Posto isto, o comité científico belga não aconselha que animais de pessoas infectadas com covid-19 sejam colocados em quarentena, mesmo que o humano seja hospitalizado, sugerindo que um membro da família ou amigo se responsabilize pelo mesmo durante esse período, preferencialmente sem o deslocar. Considera ainda não haver indicações especiais para pessoas saudáveis com animais, para além do bom hábito de lavar as mãos. No caso dos cães, é sim recomendável diminuir as caminhadas e manter a distância dos outros cães e detentores, o que para quem está habituado a passeios, sobretudo de cães pouco socializados, poderá ser por si só um desafio.

Gostaria apenas de acrescentar que em todo o mundo foram identificados até à data três animais portadores de fragmentos virais. Este número ridiculamente pequeno é a excepção e não a regra, uma vez que um dos principais laboratórios veterinários (IDDEX) testou até agora centenas de cães e gatos e não obteve até agora um único caso positivo. Ambos os cães permaneceram assintomáticos. A gata belga seria a primeira a desenvolver sintomas, ainda que esteja a recuperar bem (juntamente com a dona).

Neste momento, o risco de transmissão entre humanos e animais domésticos é considerado negligenciável, mas este será sempre um foco da comunidade médico-veterinária, que não descuidará a correcta identificação de casos e alteração de directrizes caso seja necessário.

Resta-me deixar-vos a tradução das declarações de quem perceberá muito mais do assunto do que eu (Hans Nauwynck, professor de Medicina Veterinária na Universidade de Ghent, especialista em Virologia), que não ecoaram por terras lusas: “Eu acho que devíamos ser muito cuidadosos aqui.
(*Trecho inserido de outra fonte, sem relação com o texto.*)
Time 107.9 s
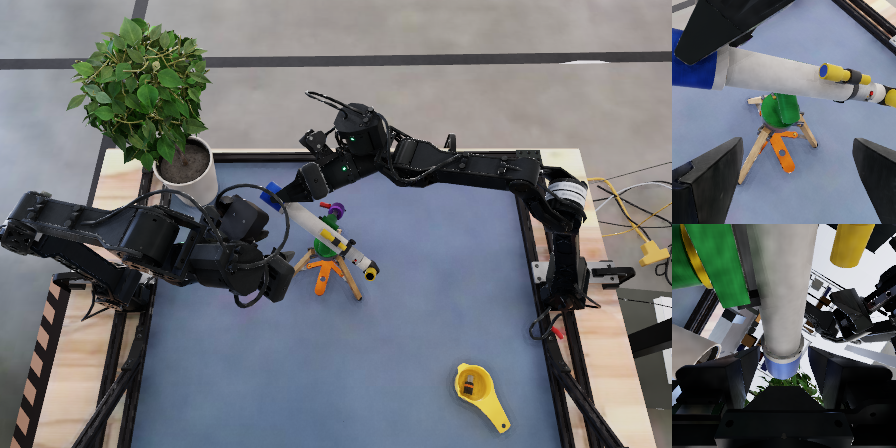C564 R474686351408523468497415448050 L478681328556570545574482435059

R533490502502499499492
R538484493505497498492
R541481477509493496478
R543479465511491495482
Poderá ter havido contaminação das amostras. Antes de partilhar estas notícias ao mundo, eu teria feito testes adicionais. Se ouvirem isto agora, eu não quereria ser gato! Não tenho críticas a fazer aos meus colegas de Liège. O diagnóstico foi feito, não tenho dúvidas do resultado, mas é um teste PCR (Polymerase Chain Reaction), um meio de diagnóstico de material genético. Só me pergunto como interpretar tudo isto? O teste é positivo para coronavírus, completamente de acordo, mas como é que o teste foi feito? Como é que a amostra foi colhida? O resultado é fiável? Posso estar a exagerar, mas se calhar o material genético da dona acabou na amostra e esta foi contaminada. Para ter a certeza absoluta, deveriam ter sido feitos testes adicionais e a divulgação dos presentes resultados deixada para mais tarde. Lamento imenso que não se tenha investigado mais. Sinto que com estas notícias as pessoas fiquem assustadas e que os animais acabem vítimas disto, e isto não está certo. Um cientista devia poder providenciar informações claras e completas e acho que isto não aconteceu, tendo a primeira melhor história sido enviada ao mundo.”

Partilho da mesma opinião e lamento, na mesma medida, que notícias falaciosas possam contribuir para criar mais (e inocentes!) vítimas. Convido a quem perceber francês e não saiba o que fazer com o tempo de quarentena a ler o documento oficial belga, que reforça ainda não ser assim tão surpreendente encontrar fragmentos virais no vómito e fezes de gatos, tendo em conta os seus característicos hábitos de higiene pessoal. Agora, façam-nos a todos um favor e continuem a ser pessoas cívicas e responsáveis e fiquem com os cães, os gatos e as tartarugas em casa. E sejam também críticos no que lerem. Afinal, temos todos tempo!